Fallopian Tube Torsion: Laparoscopic Evaluation and Treatment of a Rare Gynecological Entity

Haim Krissi, MD, Josef Shalev, MD, Itai Bar-Hava, MD, Rami Langer, MD, Arie Herman, MD, and Boris Kaplan, MD, Department of Obstetrics and Gynecology, Rabin Medical Center, Beilinson Campus, Petah Tiqva, and Sackler Faculty of Medicine, Tel Aviv University, Tel Aviv, Israel

J Am Board Fam Med. 2001;14(4) 

In This Article

Etiology

The exact cause of fallopian tube torsion is unknown. Some studies have postulated theoretical explanations. Torsion is unlikely with an intact tube and is more often the result of an ovarian cyst or tumor. Regad[2] surveyed 201 cases of fallopian tube torsion and found a normal appearance in only 24%. In many of the patients, no pathologic reports were available. Hydrosalpinx was found in 18%, and infection in 13%. Pelvic tumor and normal or ectopic pregnancy were reported in the remainder. It is noteworthy that in 12% of these cases, the diagnosis of fallopian tube torsion was made during a normal intrauterine pregnancy. Since Regad's report, 14 additional cases of tubal torsion during pregnancy have been described.[3,4,5] Fallopian tube torsion has also been described after surgical sterilization (mainly with the use of the Pomeroy technique[6,7,8,9,10]), in primary carcinoma of the fallopian tube,[11] with hematosalpinx,[12] during labor,[13] and in a premenarchal girl with endometriosis.[14]

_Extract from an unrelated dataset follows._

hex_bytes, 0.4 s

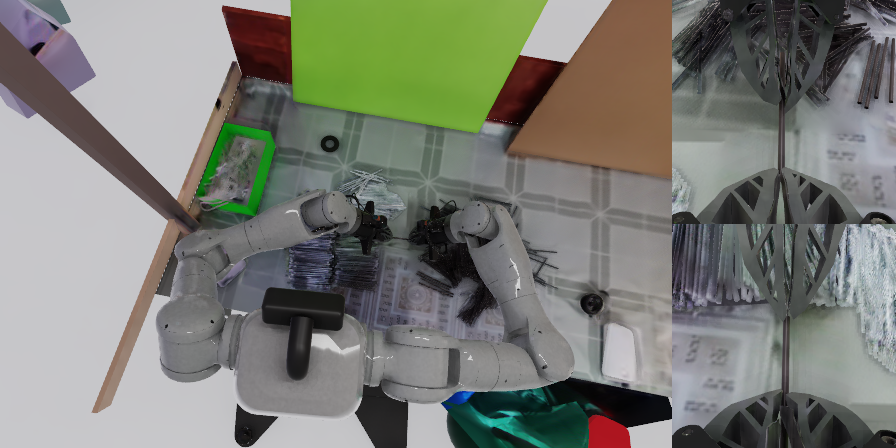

Youssef et al[15] noted factors that could possibly influence the occurrence of fallopian tube torsion and divided them into two types: internal and external (Table 1). Taken together, the existing reports indicate that the mechanism underlying tubal torsion is apparently a sequential mechanical event.[16] The process begins with the mechanical blockage of the adnexal veins and lymphatic vessels by ovarian tumor, pregnancy, hydrosalpinx and pelvic adhesions after tubal infection, or pelvic operation. This obstruction causes pelvic congestion and local edema, with subsequent enlargement of the adnexa, which in turn induces partial or complete torsion (Table 2). Furthermore, the mechanical blockage of the distal part of the fallopian tubes, together with the normal secretion of the fallopian tube glands, can cause hydrosalpinx, a risk factor by itself for torsion.

The incidence of fallopian tube torsion is unknown, and only sporadic cases are reported each year. It rarely occurs before menarche or during menopause.[17,18,19,20] This dispersion of frequencies apparently is because most risk factors for tubal torsion, such as ovarian cysts, infections, and pelvic surgery, occur mainly in the reproductive age-group.